The lack of effective support for credit claims of all types (hire, repair, rehabilitation) within the OIC will result in claimants having to bring small claims proceedings, tying up court resources and requiring more District Judges.
The lack of clarity for litigants in person on how to value damages (particularly tariff and non-tariff injuries) in the portal needs to be resolved. Similarly the removal of the proposed ADR facility from within the OIC portal is likely to prompt a similar increase in litigation at the small claims level.
Areas of dispute
Defendant representatives were concerned about claims incubation and claims layering causing delays. This was disputed by other group members on the basis that there is no incentive to delay claims. Proposed time limits on notification of claims to defendants (different to limitation) were also objected to on the basis that this could impede access to justice.
Whilst the group was supportive of ADR, there was disagreement of whether or not there are sufficient resources to increase the use of ADR.
Prevention of unmeritorious claims
Areas of consensus
The introduction of an overarching body to monitor data, and a single database to facilitate identification of insurance fraud should be a priority.
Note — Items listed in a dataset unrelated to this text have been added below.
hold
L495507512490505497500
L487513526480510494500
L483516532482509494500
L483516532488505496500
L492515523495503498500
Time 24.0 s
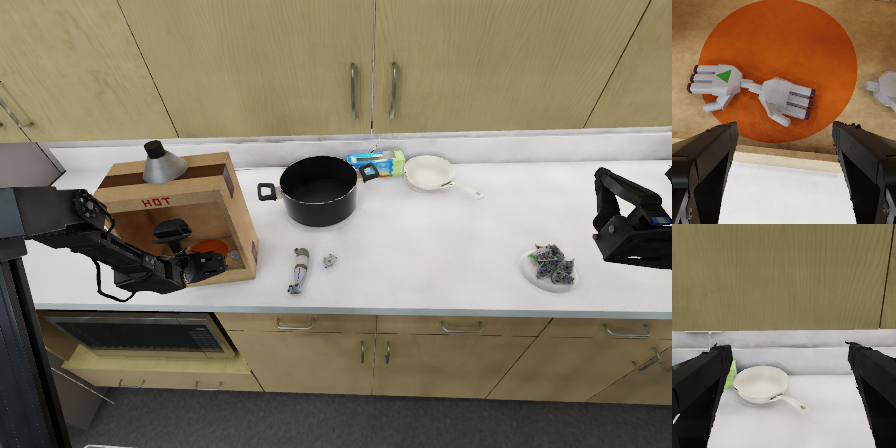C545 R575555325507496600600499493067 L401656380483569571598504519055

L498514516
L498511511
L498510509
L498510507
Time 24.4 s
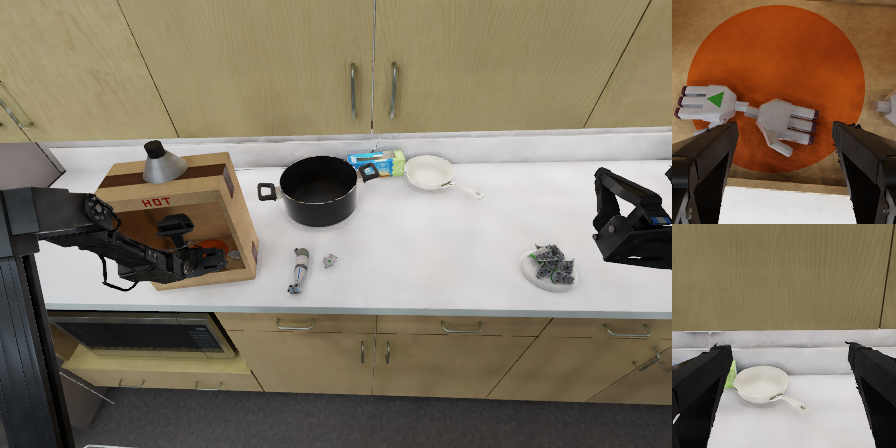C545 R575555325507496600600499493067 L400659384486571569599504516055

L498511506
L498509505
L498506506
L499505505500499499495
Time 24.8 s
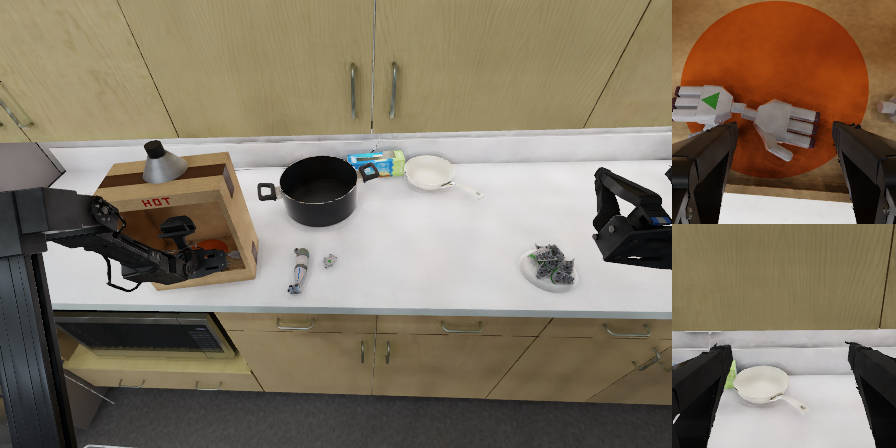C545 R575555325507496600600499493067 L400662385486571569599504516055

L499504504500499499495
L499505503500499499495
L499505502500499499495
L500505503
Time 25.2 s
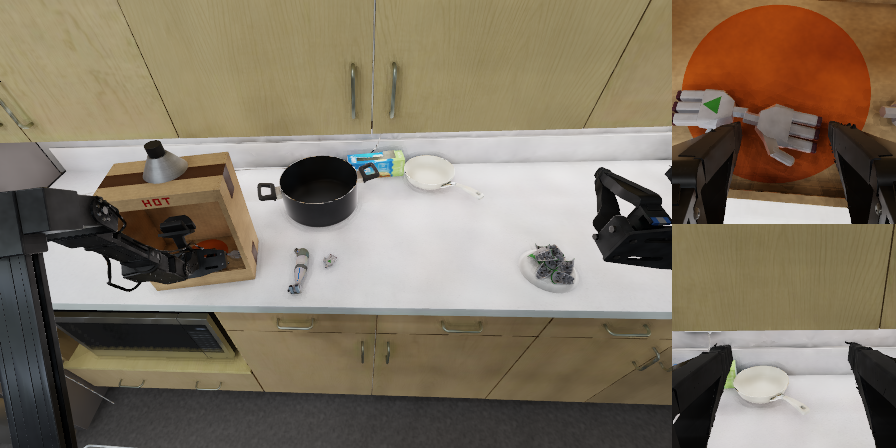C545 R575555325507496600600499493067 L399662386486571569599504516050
Claimant identities should be verified by an askCUE PI check or, in the alternative, the Government Verification Identification Check System.
Awareness of the risk of insurance fraud should be directed at consumers, specifically that it is not a victimless crime, with the publication of appropriate data from both the Claims Portal and OIC Portal to support that. Claimants should also be made aware of the significance of signing a statement of truth.
Areas of dispute
Some members argued that a full assessment of the extent of fraud must precede any further reforms aimed at preventing it.
The group agreed that the 'prefer not to say' option in response to the referral source on Claims Notification Forms was being used regularly, yet disagreed on whether a sanction should be placed on those who do not provide that information.
The group agreed that the OIC should work with the Financial Conduct Authority to ensure that claims management companies ("CMCs") do not take advantage of vulnerable litigants, with the entrance of CMCs into other markets – such as COVID-19 claims – monitored closely.
The group could not agree in whether there should be a cap on CMC fees, or transparency as opposed to a limit would be more appropriate.
A blanket ban on cold-calling was supported. In respect of medical reporting, there was consensus that MedCo should publish data on frequency and nature of abuses. However, there was disagreement over the proposed extension of MedCo to cover more claims.
The group agreed that the quality of medical reports could be affected by medical agencies taking a substantial cut of the fee, leading to a lower quality of report. Consequently, some members of the group argued, in order to make medical reporting financially worthwhile, the experts must see a large number of claimants in a short period, creating the aforementioned risk of lower quality reports.
The group expressed concern over claims discontinuing when the listing fee becomes payable, as this is a direct consequence of QOCS protection. However, the group disagreed on how to prevent this. Some members argued for an amendment to the rules providing for an enforceable costs orders should a claim be discontinued less than 28 days before trial. However, others felt the existing rules are sufficient, given that defendants can apply for a finding of fundamental dishonesty, set the discontinuance aside and run to trial where there is a late discontinuance.
Some members sought greater clarification on the principle and definition of fundamental dishonesty and when it can be used, but others strongly oppose any change and note there is no call for greater clarification from the judiciary. Disagreement also occurred as to whether guidance is required on "substantial injustice" pursuant to Section 57 of the Criminal Justice and Court Act. Others in the group argued guidance should be provided by judicial precedent.